It’s a sad fact that over the last few years we have been steadily saying goodbye to a whole generation of church leaders who, having come to faith as young men and women, steered and shaped the evangelical church in the turbulent last decades of the twentieth century. The most recent of these figures is David Pytches. With his passing to glory, the church has lost a great man.
David was a remarkable man with a remarkable ministry. Born in 1931, he was ordained in 1955 and, after two curacies, in 1959 he and his wife Mary became missionaries in Chile. In South America he learned that God could be trusted, that ministry involved taking risks and – perhaps most significantly – that he could embrace the Spirit-filled Christian faith that he found in the Pentecostals about him and still be a ‘good Anglican’. In 1972 he was appointed Bishop of Chile, Bolivia and Peru, a grand title that disguised a demanding responsibility and ministry. David returned to the UK with his family in 1977, but although he left South America, it can be said that it never really left him. David retained the missionary vision and he was always aware that the breadth and richness of God’s church could not be contained within a particular strand of a denomination.
In thinking about David, I found myself compiling a long list of his many virtues. From these let me choose just four which I think were particularly striking.
First and undoubtedly foremost, David was a man of godly integrity. In all the many roles, projects and initiatives that David was involved in, his faith in God was at the heart of all he did. He was not simply someone who held to a correct theology and respected a particular church tradition; he was, rather, a man who sought God with all that he was. That longing to experience God better led him to turn St Andrew’s Chorleywood that became one of the most important centres for Spirit-filled Anglicanism in the UK; a place of enormous influence for many people including church leaders.
Out of that deep integrity came a godly independence.
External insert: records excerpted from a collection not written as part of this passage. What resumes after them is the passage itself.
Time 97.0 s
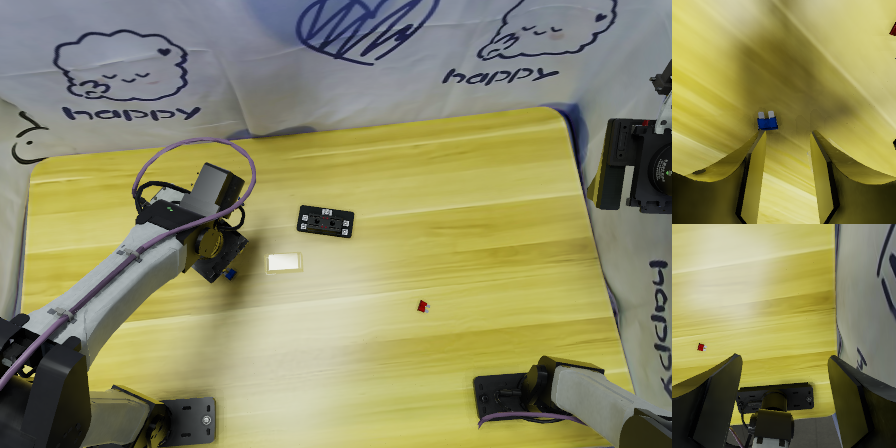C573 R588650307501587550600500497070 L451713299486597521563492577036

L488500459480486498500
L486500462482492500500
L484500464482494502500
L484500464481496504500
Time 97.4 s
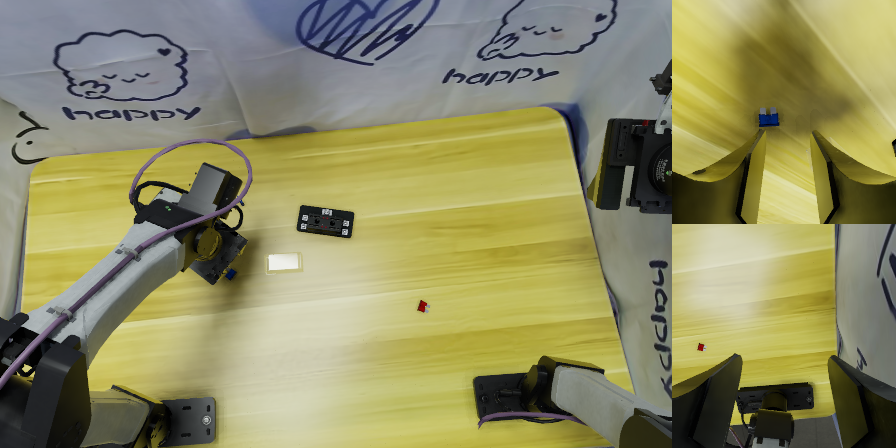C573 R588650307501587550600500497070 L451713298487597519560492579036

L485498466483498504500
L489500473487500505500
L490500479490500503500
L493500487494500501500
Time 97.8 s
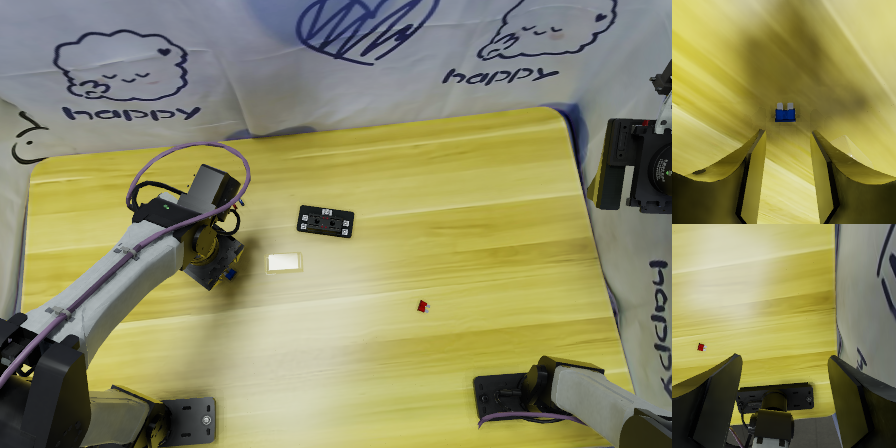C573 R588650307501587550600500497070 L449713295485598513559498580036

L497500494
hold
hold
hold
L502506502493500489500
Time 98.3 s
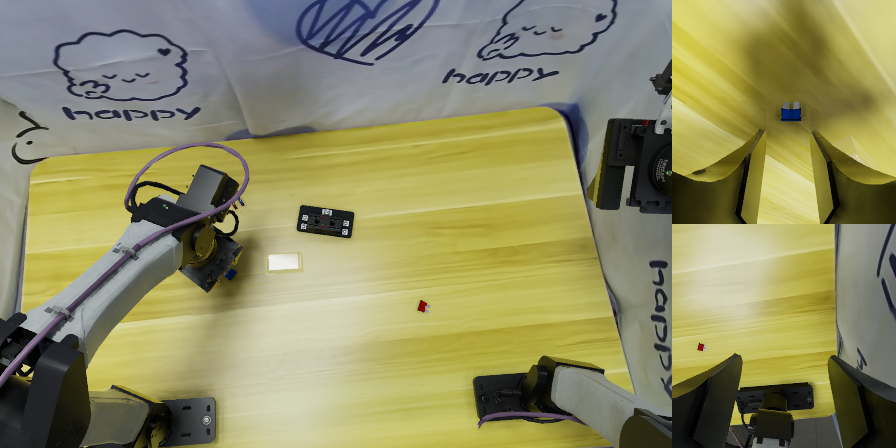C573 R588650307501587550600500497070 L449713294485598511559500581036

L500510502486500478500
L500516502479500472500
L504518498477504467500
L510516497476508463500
Despite his role as bishop, David was never an establishment figure; indeed, sections of the ‘church establishment’ found him profoundly uncomfortable. We need to remember that half a century ago, the sort of open hunger that David had to see the renewing and transforming work of the Holy Spirit in operation was widely seen as, at best, a disturbing distraction and, at worst, a regrettable import from Pentecostalism. The fact that he was frequently frowned on never bothered David: he called his autobiography Living at the Edge and, whether in Chile or Chorleywood, the edge is where he saw himself. He took his bearings from God and his Word, and I wouldn’t be surprised if in another time and place he might not have joined ‘the noble army of martyrs’.
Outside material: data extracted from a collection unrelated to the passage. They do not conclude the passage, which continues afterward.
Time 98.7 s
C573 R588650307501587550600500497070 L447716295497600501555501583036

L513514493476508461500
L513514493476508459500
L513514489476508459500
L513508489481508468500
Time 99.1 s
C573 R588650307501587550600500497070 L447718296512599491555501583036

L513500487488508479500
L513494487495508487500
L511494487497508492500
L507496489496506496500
Another virtue that David had was a godly initiative. For a man who believed in waiting on God, David never stood still. He visited, he encouraged, he invited, he supported: he did things. In any discussion of the truly significant events in the British church in the 80s and 90s the name of David Pytches frequently occurs. He brought John Wimber over and in doing so helped bring charismatic Christianity from the fringe towards the mainstream. He helped set up New Wine, an event that has both bred and nurtured many Christian leaders. Many other people found encouragement and guidance in the way that St Andrews modelled how a charismatic fellowship can operate. Indeed, many of David’s emphases found their way into Holy Trinity Brompton and Alpha. David sowed good seed and it has born good fruit all over the world.
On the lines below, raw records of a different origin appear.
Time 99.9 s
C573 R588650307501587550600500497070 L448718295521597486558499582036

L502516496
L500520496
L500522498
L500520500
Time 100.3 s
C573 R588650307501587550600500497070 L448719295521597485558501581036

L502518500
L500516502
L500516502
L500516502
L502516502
Ultimately, David was a God-given inspiration. He was a man who got alongside you; a man who cared for you, encouraged you and challenged you. He was a man who saw the possibilities, not the problems. To go to David with a difficulty almost inevitably resulted in you coming away with renewed hope and joy.
The ending of David’s earthly life is not simply a matter for regret; it’s one of challenge. This side of the Second Coming the church will always need people like him. We should pray for men and women who will serve God’s people in a similar way today.